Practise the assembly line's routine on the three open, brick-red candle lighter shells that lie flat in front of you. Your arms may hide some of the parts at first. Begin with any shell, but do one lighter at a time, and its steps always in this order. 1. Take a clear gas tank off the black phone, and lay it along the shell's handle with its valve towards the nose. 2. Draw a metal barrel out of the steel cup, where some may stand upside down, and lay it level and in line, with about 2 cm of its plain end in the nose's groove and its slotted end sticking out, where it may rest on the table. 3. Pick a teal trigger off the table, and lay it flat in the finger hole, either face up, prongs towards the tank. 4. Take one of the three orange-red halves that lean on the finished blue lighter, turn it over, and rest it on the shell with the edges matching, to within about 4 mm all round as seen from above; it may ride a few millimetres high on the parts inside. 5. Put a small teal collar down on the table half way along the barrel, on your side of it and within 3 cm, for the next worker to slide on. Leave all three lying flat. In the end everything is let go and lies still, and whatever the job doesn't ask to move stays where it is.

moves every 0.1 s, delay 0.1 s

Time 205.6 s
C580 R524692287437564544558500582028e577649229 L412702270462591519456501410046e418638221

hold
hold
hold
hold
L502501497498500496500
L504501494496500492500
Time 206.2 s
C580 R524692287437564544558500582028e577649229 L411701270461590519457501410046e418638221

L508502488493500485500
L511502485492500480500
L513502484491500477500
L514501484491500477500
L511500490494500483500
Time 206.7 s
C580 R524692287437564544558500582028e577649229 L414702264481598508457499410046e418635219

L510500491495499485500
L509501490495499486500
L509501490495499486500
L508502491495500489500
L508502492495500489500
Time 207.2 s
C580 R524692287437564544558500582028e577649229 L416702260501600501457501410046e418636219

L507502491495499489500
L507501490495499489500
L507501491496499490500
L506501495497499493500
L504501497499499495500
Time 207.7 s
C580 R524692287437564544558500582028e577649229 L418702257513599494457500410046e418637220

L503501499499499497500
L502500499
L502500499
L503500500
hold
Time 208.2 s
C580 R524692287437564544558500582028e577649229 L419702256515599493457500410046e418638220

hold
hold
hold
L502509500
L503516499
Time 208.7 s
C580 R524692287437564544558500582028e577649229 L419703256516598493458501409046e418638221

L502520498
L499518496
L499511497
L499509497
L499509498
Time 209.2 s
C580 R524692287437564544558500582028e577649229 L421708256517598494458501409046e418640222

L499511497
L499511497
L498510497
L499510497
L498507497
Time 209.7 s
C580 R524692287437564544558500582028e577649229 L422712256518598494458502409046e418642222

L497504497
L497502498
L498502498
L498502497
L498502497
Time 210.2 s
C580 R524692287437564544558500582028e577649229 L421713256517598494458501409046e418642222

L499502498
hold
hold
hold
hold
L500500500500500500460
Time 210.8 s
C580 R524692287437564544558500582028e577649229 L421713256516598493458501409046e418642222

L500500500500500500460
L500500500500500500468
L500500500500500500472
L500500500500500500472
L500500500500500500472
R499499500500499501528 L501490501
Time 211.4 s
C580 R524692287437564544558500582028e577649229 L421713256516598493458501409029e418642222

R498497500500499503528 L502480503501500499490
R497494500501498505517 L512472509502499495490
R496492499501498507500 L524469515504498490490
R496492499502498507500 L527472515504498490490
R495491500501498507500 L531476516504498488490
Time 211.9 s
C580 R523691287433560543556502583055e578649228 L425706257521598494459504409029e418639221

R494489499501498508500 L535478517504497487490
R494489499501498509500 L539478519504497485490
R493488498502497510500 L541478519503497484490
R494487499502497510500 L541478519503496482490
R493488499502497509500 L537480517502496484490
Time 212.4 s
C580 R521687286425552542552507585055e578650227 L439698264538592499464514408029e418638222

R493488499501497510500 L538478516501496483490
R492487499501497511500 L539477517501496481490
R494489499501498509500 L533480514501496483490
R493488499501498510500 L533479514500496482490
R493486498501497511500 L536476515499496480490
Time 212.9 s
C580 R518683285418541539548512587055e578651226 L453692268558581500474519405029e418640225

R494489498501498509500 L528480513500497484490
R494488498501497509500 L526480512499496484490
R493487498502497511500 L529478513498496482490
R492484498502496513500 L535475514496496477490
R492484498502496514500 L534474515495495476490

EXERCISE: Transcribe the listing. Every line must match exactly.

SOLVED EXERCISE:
Practise the assembly line's routine on the three open, brick-red candle lighter shells that lie flat in front of you. Your arms may hide some of the parts at first. Begin with any shell, but do one lighter at a time, and its steps always in this order. 1. Take a clear gas tank off the black phone, and lay it along the shell's handle with its valve towards the nose. 2. Draw a metal barrel out of the steel cup, where some may stand upside down, and lay it level and in line, with about 2 cm of its plain end in the nose's groove and its slotted end sticking out, where it may rest on the table. 3. Pick a teal trigger off the table, and lay it flat in the finger hole, either face up, prongs towards the tank. 4. Take one of the three orange-red halves that lean on the finished blue lighter, turn it over, and rest it on the shell with the edges matching, to within about 4 mm all round as seen from above; it may ride a few millimetres high on the parts inside. 5. Put a small teal collar down on the table half way along the barrel, on your side of it and within 3 cm, for the next worker to slide on. Leave all three lying flat. In the end everything is let go and lies still, and whatever the job doesn't ask to move stays where it is.

moves every 0.1 s, delay 0.1 s

Time 205.6 s
C580 R524692287437564544558500582028e577649229 L412702270462591519456501410046e418638221

hold
hold
hold
hold
L502501497498500496500
L504501494496500492500
Time 206.2 s
C580 R524692287437564544558500582028e577649229 L411701270461590519457501410046e418638221

L508502488493500485500
L511502485492500480500
L513502484491500477500
L514501484491500477500
L511500490494500483500
Time 206.7 s
C580 R524692287437564544558500582028e577649229 L414702264481598508457499410046e418635219

L510500491495499485500
L509501490495499486500
L509501490495499486500
L508502491495500489500
L508502492495500489500
Time 207.2 s
C580 R524692287437564544558500582028e577649229 L416702260501600501457501410046e418636219

L507502491495499489500
L507501490495499489500
L507501491496499490500
L506501495497499493500
L504501497499499495500
Time 207.7 s
C580 R524692287437564544558500582028e577649229 L418702257513599494457500410046e418637220

L503501499499499497500
L502500499
L502500499
L503500500
hold
Time 208.2 s
C580 R524692287437564544558500582028e577649229 L419702256515599493457500410046e418638220

hold
hold
hold
L502509500
L503516499
Time 208.7 s
C580 R524692287437564544558500582028e577649229 L419703256516598493458501409046e418638221

L502520498
L499518496
L499511497
L499509497
L499509498
Time 209.2 s
C580 R524692287437564544558500582028e577649229 L421708256517598494458501409046e418640222

L499511497
L499511497
L498510497
L499510497
L498507497
Time 209.7 s
C580 R524692287437564544558500582028e577649229 L422712256518598494458502409046e418642222

L497504497
L497502498
L498502498
L498502497
L498502497
Time 210.2 s
C580 R524692287437564544558500582028e577649229 L421713256517598494458501409046e418642222

L499502498
hold
hold
hold
hold
L500500500500500500460
Time 210.8 s
C580 R524692287437564544558500582028e577649229 L421713256516598493458501409046e418642222

L500500500500500500460
L500500500500500500468
L500500500500500500472
L500500500500500500472
L500500500500500500472
R499499500500499501528 L501490501
Time 211.4 s
C580 R524692287437564544558500582028e577649229 L421713256516598493458501409029e418642222

R498497500500499503528 L502480503501500499490
R497494500501498505517 L512472509502499495490
R496492499501498507500 L524469515504498490490
R496492499502498507500 L527472515504498490490
R495491500501498507500 L531476516504498488490
Time 211.9 s
C580 R523691287433560543556502583055e578649228 L425706257521598494459504409029e418639221

R494489499501498508500 L535478517504497487490
R494489499501498509500 L539478519504497485490
R493488498502497510500 L541478519503497484490
R494487499502497510500 L541478519503496482490
R493488499502497509500 L537480517502496484490
Time 212.4 s
C580 R521687286425552542552507585055e578650227 L439698264538592499464514408029e418638222

R493488499501497510500 L538478516501496483490
R492487499501497511500 L539477517501496481490
R494489499501498509500 L533480514501496483490
R493488499501498510500 L533479514500496482490
R493486498501497511500 L536476515499496480490
Time 212.9 s
C580 R518683285418541539548512587055e578651226 L453692268558581500474519405029e418640225

R494489498501498509500 L528480513500497484490
R494488498501497509500 L526480512499496484490
R493487498502497511500 L529478513498496482490
R492484498502496513500 L535475514496496477490
R492484498502496514500 L534474515495495476490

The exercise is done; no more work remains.